There was just no way we were going to move that cow any farther. We decided to make the best of a bad job, and set to work moving her neck and head down into the place we had prepared for them, but at an angle quite different from the one we planned. The only thing that remained to do was to cover her up as thoroughly as we could. When we had finished there was a considerable mound of dirt on top of the gravesite, and sticking up through it were the cow's vertical shanks and hoofs. We could have buried the tail, but Bob thought it would look a little more as if we had planned it that way if we left the tuft at the end of the tail sticking up above ground, to make a set with the legs.

And so we had buried the cow. By that time we were content to live with the unorthodoxy of the burial, and as a matter of fact thought we had done rather a special job. Wilbur thought so, too, when he saw what we had done, but from his viewpoint "special" had a somewhat different con­notation than it had for us.

All in all, the episode reminded me of a tart observation I had heard a neighbor make when he called on Wilbur one day. The two of us were working together on some­thing when this old time farmer showed up. He looked me over with what seemed a jaundiced eye, and said, "This young-feller gain' to be one of your hands this summer?" When Wilbur said I was, the man said, "Well, I guess you know your business, but you know the old sayin', 'A man and a boy makes a man and a half; a man and two boys makes just a man. '" I winced at the time, but the old fellow was pretty close to the mark.

===============================================Lynn Harrington, 1980.

5 comments:

Brian Fies said...

Terrific story! I'm glad you put my cow to better use than I did.

My attorney will be contacting you early next week.

Sherwood Harrington said...

Brian -

My attorney will be contacting you early next week.
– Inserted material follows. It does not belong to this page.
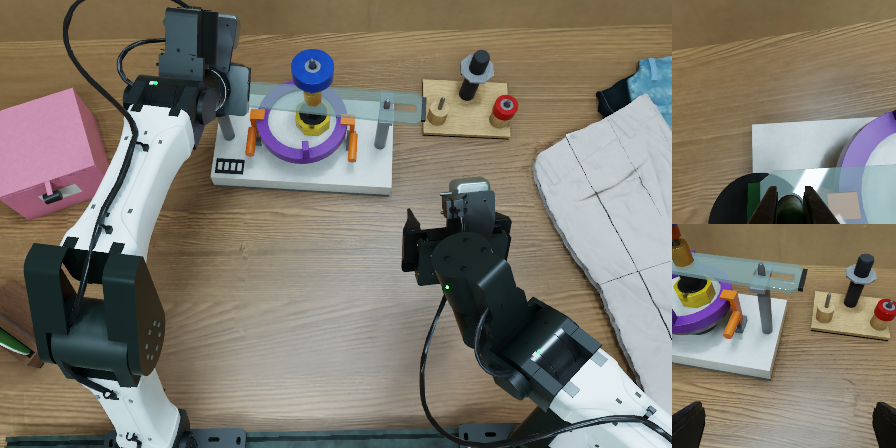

Cool! Will they need an autograph?

What I'm really hoping he or she contacts me with is a cartoon of four cow feet and a tail tassle stickin' up out of the ground...

Hint, hint, hint, grovel...

Your fan,
Sherwood

Mike said...

I spent the summer of my 16th year working at a summer camp. There were a half dozen of us doing various manual chores and waiting tables, and we came to despise the owner and began to find inventive ways to undermine his intentions. However, I realize, in reading your father's account, that when it comes to boys of that age, it really doesn't matter what their intentions are ... the quality of the work remains much the same.

Nostalgic for the Pleistocene said...

This is hilarious! I'd love a Fies picture as you hint about --and i can also picture the haywagon incident as Corey Pandolph would illustrate that.

Brian Fies said...

Oh, man. There's nothing I'd rather do than draw cow feet and tail sticking out of the ground, Sherwood, but it's a terrible week, what with trying to cram in a week's worth of work before I leave for San Diego in a couple of days. I need to beg off with apologies.

Never autograph anything an attorney puts in front of you.